I dont see /bitnami/zookeeper/data/snapshots or  /bitnami/zookeeper/data/logs dir after restart..
d
what is your
/conf/zoo.cfg
config?
h
This is form POD
Copy code
I have no name!@zookeeper-2:/$ cat /opt/bitnami/zookeeper/bin/../conf/zoo.cfg
# The number of milliseconds of each tick
tickTime=2000
# The number of ticks that the initial 
# synchronization phase can take
initLimit=10
# The number of ticks that can pass between 
# sending a request and getting an acknowledgement
syncLimit=5
# the directory where the snapshot is stored.
# do not use /tmp for storage, /tmp here is just 
# example sakes.
dataDir=/bitnami/zookeeper/data
# the port at which the clients will connect
clientPort=2181
# the maximum number of client connections.

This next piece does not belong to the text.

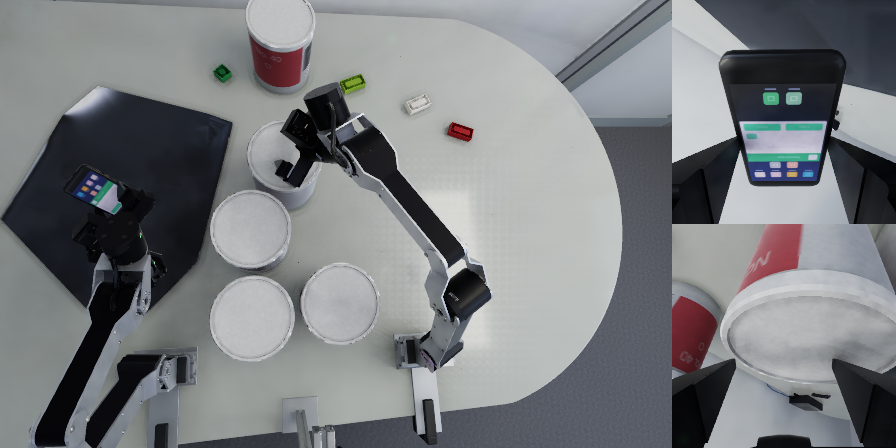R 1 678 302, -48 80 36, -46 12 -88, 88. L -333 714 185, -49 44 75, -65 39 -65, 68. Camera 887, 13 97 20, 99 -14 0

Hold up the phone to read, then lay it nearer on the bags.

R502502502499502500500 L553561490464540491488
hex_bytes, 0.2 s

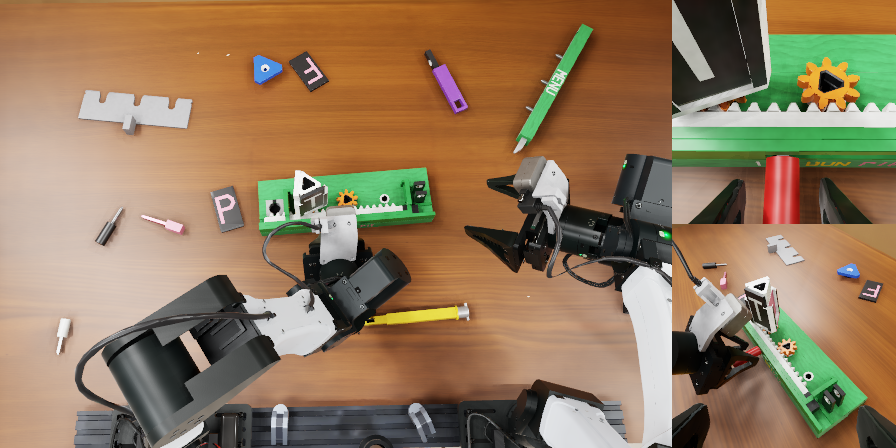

# increase this if you need to handle more clients
maxClientCnxns=60
#
# Be sure to read the maintenance section of the 
# administrator guide before turning on autopurge.
#
# <http://zookeeper.apache.org/doc/current/zookeeperAdmin.html#sc_maintenance>
#
# The number of snapshots to retain in dataDir
autopurge.snapRetainCount=3
# Purge task interval in hours
# Set to "0" to disable auto purge feature
autopurge.purgeInterval=0

## Metrics Providers
#
# <https://prometheus.io> Metrics Exporter
#metricsProvider.className=org.apache.zookeeper.metrics.prometheus.PrometheusMetricsProvider
#metricsProvider.httpPort=7000
#metricsProvider.exportJvmInfo=true
preAllocSize=65536
snapCount=100000
maxCnxns=0
reconfigEnabled=false
quorumListenOnAllIPs=false
4lw.commands.whitelist=srvr, mntr, ruok
maxSessionTimeout=40000
server.1=zookeeper-0.zookeeper-headless.pinot.svc.cluster.local:2888:3888;2181
server.2=zookeeper-1.zookeeper-headless.pinot.svc.cluster.local:2888:3888;2181
server.3=zookeeper-2.zookeeper-headless.pinot.svc.cluster.local:2888:3888;2181
I have no name!@zookeeper-2:/$
l
btw you also need to make purgeInterval=1
d
I don’t see
dataDir
l
and I don’t see the
dataLogDir
d
Harish you could be facing a different issue than Luis.
h
I am using helm chat from Pinot site. It dont think it takes config file from vol mount. It must be default config from ZK docker
d
Yeah
h
I think I can change “ZOO_DATA_LOG_DIR=/bitnami/zookeeper/data/log” but “ZK_DATA_DIR” will remain “/bitnami/zookeeper/data”? Will this workout?
d
What we are suspecting is that having both dir in the same
/data
dir causes the issue
Harish, I think you are simply encountering a snapshot misconfiguration issue
Not the same issue than Luis
h
Ok.. However, I did get the problem where my ZK failed to start due to “No space left” issue where this was 100% full. Is his not due to this config?
l
I think you may have 2 issues, and one of them is the same about space getting filled up, by looking at your zookeeper config I can tell that you don’t have the purging activated, plus the issue than Daniel and I have been trying to solve
m
This thread is now blog worthy 😅
Or at least a recipe. @Mark Needham
d
Zookeeper on kubernetes should be a book by itself 😞
l
no wonder why 😄
there were some issues with our builds i’m gonna try to roll this on dev now
how do i know when a particular zookeeper is ready and good to go
d
You can run
zkCli.sh ls
command on it
You should see the pinot state
l
getting this in one of the zookeepers when it’s coming back:
Copy code
2022-04-19 17:47:13,503 [myid:3] - ERROR [main:QuorumPeer@955] - Unable to load database on disk
java.io.IOException: No snapshot found, but there are log entries. Something is broken!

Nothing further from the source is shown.